Atkinson’s study expands our understanding of what it was like to be alive in Renaissance Florence; with each such enrichment we can feel more confident about our perception of the roles that art, architecture, urban planning, and material culture played in the lives of citizens. Bells, he concludes, “connected inhabitants to the most intimate aspects of their lives: to their religion, their spiritual expression, their past, their dead, their government, their safety, their civic duties, their labor, and their collective celebrations” (11). It was sobering for me to realize that bells played a larger role in the civic experience than did the newest sculpture at Orsanmichele or the inclusion of a notable beauty’s portrait in a painting. While the history of Florence I had re-created in my mind had revolutionary works of art as guideposts, I’ve realized that such works played a small role in the lives of most Florentines. While the emphasis on material culture encouraged me to study objects that lie beyond the elitist limitations of “great art,” Atkinson’s work goes beyond the material realm, bringing into our consciousness the noises that flowed through the windows of artisans’ workshops.

For this septuagenarian, who took his first art-history class at Oberlin in 1960, Atkinson’s study demonstrates how broadly and quickly—or so it seems to me—our discipline has expanded. When I was in graduate school, the Florentine towers so important for Atkinson’s thesis were ignored except for the Duomo Campanile, which had been designed by “major” artists. The bells themselves would have been considered inconsequential and the sounds they made irretrievable.

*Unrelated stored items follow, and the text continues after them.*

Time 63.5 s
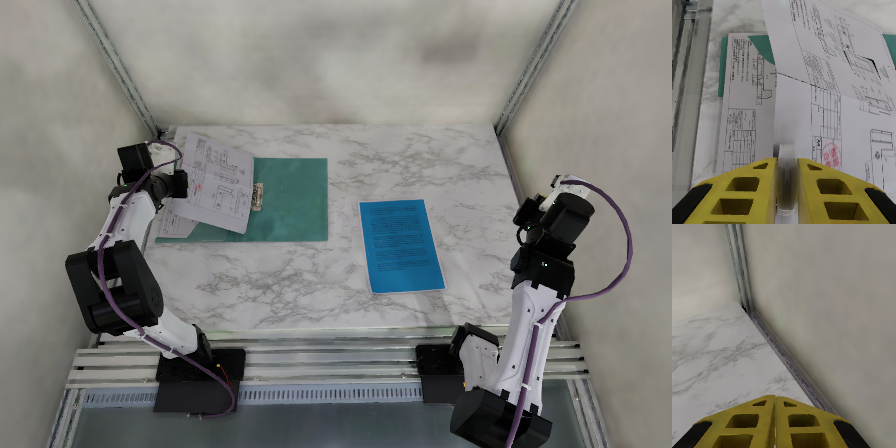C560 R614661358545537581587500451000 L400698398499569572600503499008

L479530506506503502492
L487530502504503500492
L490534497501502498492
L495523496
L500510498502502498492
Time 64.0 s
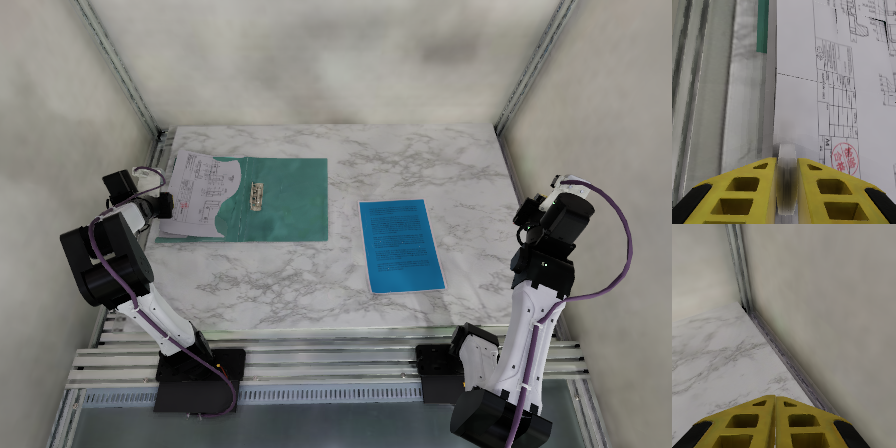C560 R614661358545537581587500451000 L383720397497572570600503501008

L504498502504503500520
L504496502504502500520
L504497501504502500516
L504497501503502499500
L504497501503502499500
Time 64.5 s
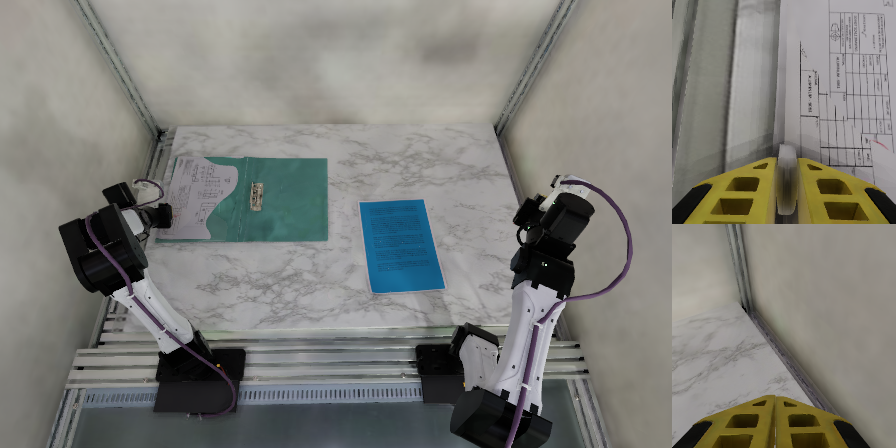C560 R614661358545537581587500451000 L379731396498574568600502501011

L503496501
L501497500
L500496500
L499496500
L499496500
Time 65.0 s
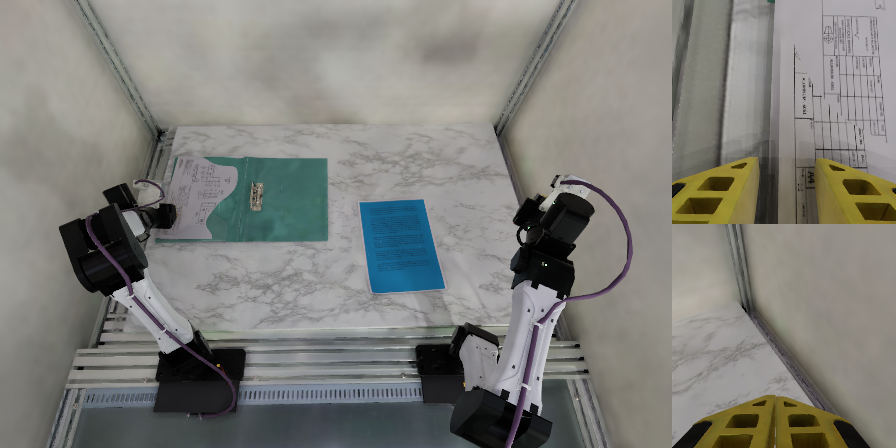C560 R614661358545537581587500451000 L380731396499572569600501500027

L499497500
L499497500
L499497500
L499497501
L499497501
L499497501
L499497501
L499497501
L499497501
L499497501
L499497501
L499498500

Now Atkinson’s research has demonstrated that the “soundscape” of Renaissance Florence can be re-created and that the ringing of bells established a daily “dialogue” between the city’s architecture and the bodies of its citizens (1). Given the richness of the Florentine archives, are there any questions that cannot be asked?

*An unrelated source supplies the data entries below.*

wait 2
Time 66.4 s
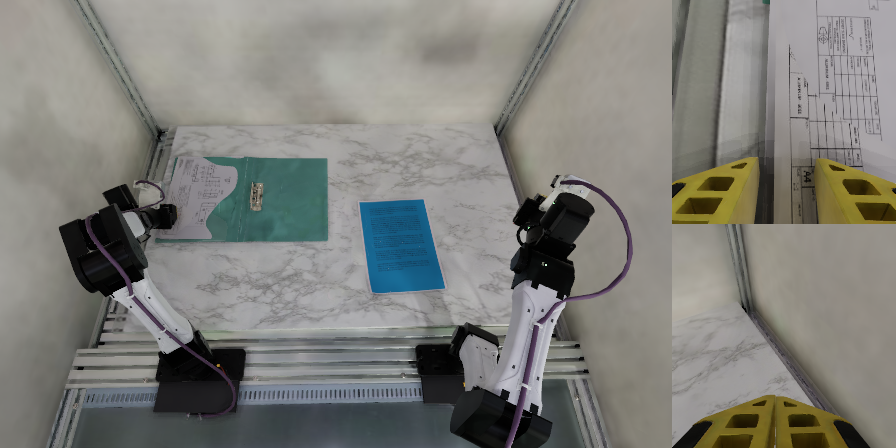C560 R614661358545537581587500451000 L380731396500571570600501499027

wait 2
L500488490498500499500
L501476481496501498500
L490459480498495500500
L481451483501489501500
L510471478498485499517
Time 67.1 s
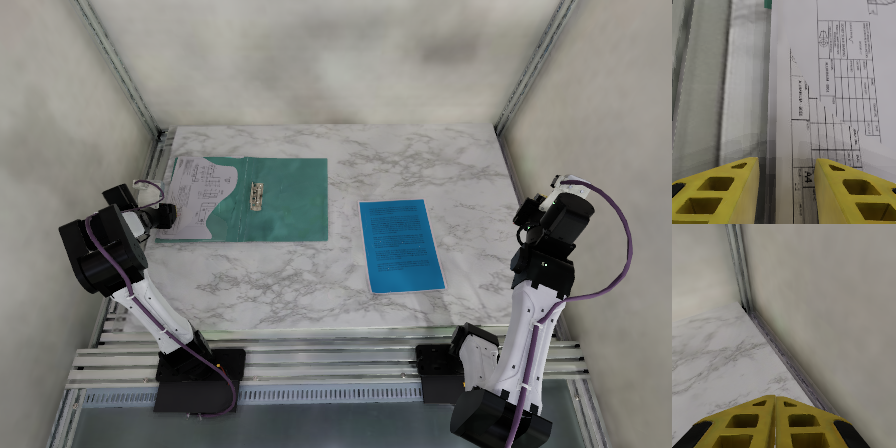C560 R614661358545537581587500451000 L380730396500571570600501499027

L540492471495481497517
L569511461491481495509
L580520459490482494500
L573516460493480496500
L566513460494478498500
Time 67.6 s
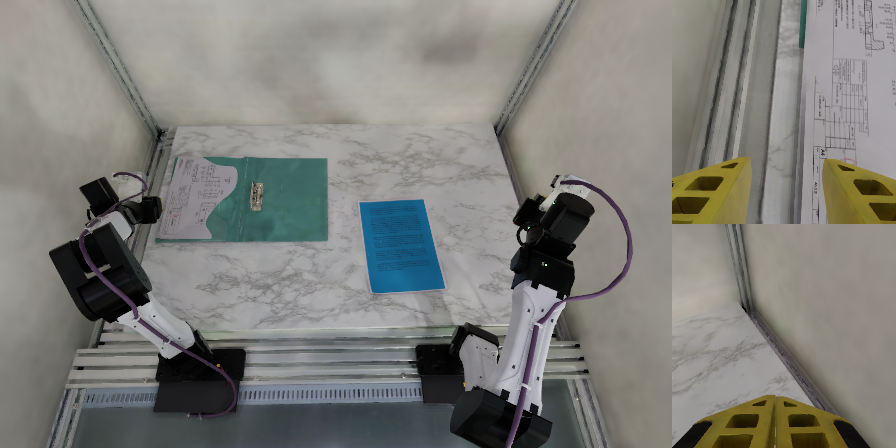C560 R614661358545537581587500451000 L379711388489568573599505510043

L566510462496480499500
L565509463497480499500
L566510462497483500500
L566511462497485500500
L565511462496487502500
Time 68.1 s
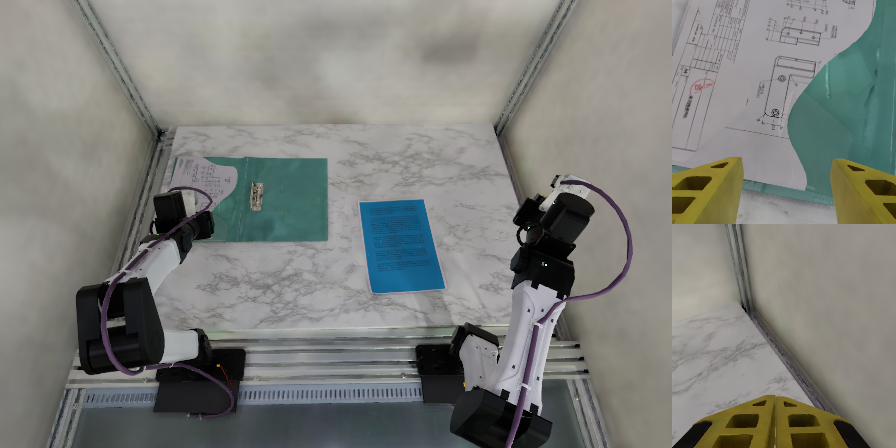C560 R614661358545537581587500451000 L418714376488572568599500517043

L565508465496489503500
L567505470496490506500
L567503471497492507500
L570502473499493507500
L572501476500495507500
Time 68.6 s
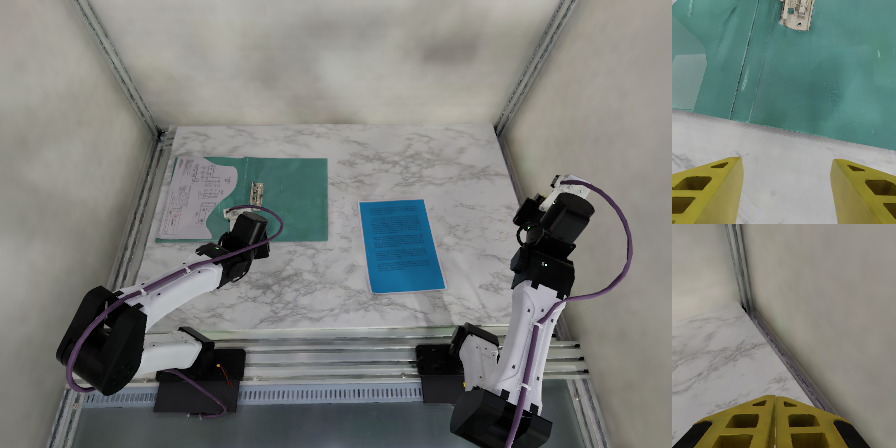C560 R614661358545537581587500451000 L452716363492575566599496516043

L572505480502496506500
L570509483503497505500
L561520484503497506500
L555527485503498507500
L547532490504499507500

Atkinson’s mining of those archives demonstrates that one needed the approval of the commune to construct a bell tower and that the owner of an established tower could challenge anyone proposing to erect another nearby. The size of a bell—and hence its volume and resonance—was sometimes adjudicated in the courtroom. Atkinson uses diaries, poems, novellas, and other writings to explain how the bells impacted Florentines every day. A tolling bell could even bring to mind a historic event. When the Montanina—a trophy of war brought to Florence in 1303 after a victory over the Pistoians—rang out from the tower of the Bargello, many Florentines may have experienced a rush of civic pride. Reminders of historic victories can consolidate patriotic fervor and bolster support for the current government. The legislative activity around bells reveals that the government had a vested interest in controlling Florence’s soundscape: “Clear sounds meant clear messages, and they were as important an element of urban space as streets and squares” (142).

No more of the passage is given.